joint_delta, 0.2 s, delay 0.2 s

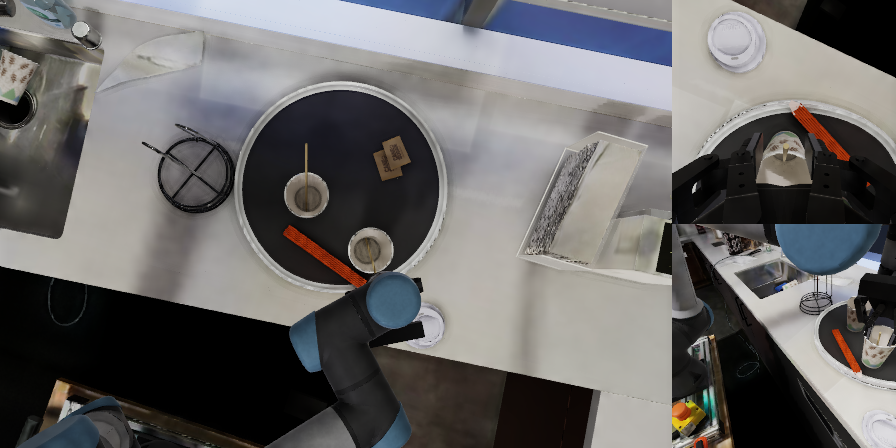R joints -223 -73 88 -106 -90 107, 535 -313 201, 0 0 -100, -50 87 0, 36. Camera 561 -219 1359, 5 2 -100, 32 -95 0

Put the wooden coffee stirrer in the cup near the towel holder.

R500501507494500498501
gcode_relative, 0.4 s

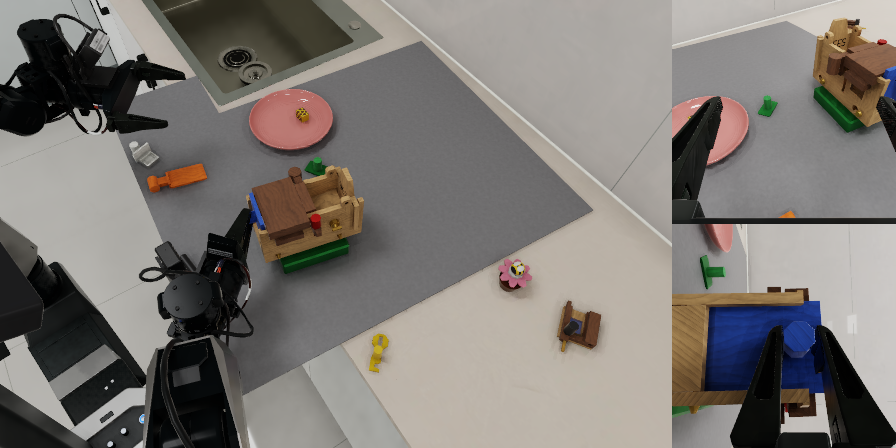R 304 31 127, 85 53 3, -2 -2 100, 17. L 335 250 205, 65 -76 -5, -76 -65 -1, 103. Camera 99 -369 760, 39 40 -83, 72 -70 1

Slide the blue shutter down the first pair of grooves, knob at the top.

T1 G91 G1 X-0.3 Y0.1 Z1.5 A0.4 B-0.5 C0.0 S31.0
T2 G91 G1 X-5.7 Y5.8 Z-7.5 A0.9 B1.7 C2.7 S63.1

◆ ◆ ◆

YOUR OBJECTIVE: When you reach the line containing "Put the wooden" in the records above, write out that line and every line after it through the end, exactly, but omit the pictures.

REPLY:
Put the wooden coffee stirrer in the cup near the towel holder.

R500501507494500498501
gcode_relative, 0.4 s

R 304 31 127, 85 53 3, -2 -2 100, 17. L 335 250 205, 65 -76 -5, -76 -65 -1, 103. Camera 99 -369 760, 39 40 -83, 72 -70 1

Slide the blue shutter down the first pair of grooves, knob at the top.

T1 G91 G1 X-0.3 Y0.1 Z1.5 A0.4 B-0.5 C0.0 S31.0
T2 G91 G1 X-5.7 Y5.8 Z-7.5 A0.9 B1.7 C2.7 S63.1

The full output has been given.